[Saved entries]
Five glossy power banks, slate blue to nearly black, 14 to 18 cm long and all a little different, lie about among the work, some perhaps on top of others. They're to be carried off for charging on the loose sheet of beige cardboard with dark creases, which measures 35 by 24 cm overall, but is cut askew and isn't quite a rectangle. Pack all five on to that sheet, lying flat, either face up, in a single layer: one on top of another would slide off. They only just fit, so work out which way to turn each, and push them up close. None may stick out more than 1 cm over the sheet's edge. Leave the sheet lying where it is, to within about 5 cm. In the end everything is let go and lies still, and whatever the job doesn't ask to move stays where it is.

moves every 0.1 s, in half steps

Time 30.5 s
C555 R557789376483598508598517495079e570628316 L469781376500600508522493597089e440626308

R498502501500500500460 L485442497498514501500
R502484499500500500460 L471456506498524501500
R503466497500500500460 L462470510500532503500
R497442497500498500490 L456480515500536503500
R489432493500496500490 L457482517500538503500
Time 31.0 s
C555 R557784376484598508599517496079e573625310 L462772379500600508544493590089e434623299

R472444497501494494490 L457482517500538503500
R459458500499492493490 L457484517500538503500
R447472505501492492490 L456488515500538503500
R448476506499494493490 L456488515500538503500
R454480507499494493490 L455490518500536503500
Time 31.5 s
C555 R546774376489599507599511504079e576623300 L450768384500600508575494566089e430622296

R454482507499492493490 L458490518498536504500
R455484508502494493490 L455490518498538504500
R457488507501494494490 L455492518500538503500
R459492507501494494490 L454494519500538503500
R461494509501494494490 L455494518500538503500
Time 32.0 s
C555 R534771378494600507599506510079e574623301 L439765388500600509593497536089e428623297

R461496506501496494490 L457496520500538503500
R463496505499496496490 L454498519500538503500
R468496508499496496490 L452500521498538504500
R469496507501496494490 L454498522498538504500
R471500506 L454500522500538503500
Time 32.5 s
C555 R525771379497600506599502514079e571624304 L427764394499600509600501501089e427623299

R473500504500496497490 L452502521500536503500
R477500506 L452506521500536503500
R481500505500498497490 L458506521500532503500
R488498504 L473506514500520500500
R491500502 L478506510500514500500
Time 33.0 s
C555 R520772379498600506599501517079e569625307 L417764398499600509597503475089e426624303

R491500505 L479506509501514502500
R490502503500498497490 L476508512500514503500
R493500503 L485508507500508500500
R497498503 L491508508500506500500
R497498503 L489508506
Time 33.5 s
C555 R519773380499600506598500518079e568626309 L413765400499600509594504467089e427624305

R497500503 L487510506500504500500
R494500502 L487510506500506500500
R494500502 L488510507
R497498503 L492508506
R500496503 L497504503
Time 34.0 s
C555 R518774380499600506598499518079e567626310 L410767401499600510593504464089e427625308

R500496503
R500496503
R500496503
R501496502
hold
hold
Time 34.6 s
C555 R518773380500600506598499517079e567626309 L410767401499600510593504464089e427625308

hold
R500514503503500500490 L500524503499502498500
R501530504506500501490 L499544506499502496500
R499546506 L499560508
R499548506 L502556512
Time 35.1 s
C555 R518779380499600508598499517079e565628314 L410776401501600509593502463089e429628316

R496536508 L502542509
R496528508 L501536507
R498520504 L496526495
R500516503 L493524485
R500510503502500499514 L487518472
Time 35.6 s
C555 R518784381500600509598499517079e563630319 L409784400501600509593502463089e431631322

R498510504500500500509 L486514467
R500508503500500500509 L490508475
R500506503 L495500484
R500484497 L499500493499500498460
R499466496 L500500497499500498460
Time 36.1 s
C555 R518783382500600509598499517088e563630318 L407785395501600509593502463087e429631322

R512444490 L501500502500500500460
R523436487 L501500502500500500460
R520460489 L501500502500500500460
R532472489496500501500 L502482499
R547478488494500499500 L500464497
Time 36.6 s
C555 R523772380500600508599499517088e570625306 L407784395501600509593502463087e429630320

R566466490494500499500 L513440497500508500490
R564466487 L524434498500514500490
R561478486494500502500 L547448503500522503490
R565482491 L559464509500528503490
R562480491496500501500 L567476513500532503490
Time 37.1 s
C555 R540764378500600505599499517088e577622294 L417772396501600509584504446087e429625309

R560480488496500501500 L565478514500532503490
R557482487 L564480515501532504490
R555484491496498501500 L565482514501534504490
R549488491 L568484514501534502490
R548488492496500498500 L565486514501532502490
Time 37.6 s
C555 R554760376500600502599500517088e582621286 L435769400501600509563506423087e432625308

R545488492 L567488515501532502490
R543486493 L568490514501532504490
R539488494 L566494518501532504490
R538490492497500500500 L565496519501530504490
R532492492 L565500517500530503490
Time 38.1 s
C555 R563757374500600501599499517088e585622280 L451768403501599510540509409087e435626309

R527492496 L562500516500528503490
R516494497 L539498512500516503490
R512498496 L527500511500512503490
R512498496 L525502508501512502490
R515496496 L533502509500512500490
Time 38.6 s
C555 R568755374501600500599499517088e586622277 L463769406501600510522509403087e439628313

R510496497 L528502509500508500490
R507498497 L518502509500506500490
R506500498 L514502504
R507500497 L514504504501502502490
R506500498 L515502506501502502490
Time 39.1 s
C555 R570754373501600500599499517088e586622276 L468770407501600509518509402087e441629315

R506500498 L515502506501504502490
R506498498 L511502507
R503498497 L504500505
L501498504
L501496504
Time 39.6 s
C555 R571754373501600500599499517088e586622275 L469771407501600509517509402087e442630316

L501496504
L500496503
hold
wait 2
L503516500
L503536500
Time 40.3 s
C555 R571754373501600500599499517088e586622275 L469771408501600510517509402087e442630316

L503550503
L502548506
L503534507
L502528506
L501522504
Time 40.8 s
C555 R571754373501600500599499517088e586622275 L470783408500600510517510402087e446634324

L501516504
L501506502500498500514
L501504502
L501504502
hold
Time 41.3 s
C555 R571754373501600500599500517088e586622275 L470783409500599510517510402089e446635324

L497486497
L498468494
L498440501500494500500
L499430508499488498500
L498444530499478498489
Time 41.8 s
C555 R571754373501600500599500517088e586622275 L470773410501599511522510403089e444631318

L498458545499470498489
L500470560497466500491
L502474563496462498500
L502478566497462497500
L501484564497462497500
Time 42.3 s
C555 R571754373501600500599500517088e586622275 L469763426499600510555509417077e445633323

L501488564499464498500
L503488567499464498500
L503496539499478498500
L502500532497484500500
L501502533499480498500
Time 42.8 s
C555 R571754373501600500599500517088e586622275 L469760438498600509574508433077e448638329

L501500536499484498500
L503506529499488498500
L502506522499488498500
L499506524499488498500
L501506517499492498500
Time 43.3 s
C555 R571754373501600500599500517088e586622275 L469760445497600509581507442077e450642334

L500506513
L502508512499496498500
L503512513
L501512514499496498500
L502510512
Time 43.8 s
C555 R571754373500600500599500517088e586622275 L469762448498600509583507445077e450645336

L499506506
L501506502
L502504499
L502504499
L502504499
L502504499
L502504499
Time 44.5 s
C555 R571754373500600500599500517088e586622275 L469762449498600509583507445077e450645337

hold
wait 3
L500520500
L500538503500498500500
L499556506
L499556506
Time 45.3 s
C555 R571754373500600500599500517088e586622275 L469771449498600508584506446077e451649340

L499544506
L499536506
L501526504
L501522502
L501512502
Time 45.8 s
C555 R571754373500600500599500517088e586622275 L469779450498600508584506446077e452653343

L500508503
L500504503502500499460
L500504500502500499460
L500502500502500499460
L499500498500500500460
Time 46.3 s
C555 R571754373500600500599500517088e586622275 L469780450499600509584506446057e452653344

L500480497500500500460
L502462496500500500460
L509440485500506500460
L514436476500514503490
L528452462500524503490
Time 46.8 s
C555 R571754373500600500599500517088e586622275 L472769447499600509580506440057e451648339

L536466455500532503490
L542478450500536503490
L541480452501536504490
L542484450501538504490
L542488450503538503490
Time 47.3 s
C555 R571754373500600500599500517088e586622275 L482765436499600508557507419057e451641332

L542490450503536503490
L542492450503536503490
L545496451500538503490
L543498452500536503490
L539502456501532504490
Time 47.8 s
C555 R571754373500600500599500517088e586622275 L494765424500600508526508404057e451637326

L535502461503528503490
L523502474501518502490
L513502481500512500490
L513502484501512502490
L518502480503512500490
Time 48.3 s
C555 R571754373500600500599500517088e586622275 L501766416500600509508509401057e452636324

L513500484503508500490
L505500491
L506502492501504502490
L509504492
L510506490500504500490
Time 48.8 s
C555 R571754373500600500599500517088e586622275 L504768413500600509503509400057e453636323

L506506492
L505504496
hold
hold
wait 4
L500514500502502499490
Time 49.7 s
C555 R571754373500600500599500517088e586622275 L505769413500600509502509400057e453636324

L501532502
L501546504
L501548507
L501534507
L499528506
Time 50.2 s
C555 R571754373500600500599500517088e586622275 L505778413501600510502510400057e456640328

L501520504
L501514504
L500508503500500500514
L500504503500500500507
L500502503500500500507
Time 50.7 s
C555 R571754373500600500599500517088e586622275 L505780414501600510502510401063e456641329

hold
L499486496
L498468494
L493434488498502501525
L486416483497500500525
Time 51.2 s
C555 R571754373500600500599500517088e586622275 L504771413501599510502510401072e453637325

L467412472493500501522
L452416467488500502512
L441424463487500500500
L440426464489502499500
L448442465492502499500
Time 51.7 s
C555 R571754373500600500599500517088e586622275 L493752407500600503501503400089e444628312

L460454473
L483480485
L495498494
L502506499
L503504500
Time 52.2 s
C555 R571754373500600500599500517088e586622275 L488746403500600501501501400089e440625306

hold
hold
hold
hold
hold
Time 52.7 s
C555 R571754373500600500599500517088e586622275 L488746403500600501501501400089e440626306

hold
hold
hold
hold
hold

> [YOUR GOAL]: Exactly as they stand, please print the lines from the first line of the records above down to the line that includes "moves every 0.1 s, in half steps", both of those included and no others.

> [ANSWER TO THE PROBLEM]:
Five glossy power banks, slate blue to nearly black, 14 to 18 cm long and all a little different, lie about among the work, some perhaps on top of others. They're to be carried off for charging on the loose sheet of beige cardboard with dark creases, which measures 35 by 24 cm overall, but is cut askew and isn't quite a rectangle. Pack all five on to that sheet, lying flat, either face up, in a single layer: one on top of another would slide off. They only just fit, so work out which way to turn each, and push them up close. None may stick out more than 1 cm over the sheet's edge. Leave the sheet lying where it is, to within about 5 cm. In the end everything is let go and lies still, and whatever the job doesn't ask to move stays where it is.

moves every 0.1 s, in half steps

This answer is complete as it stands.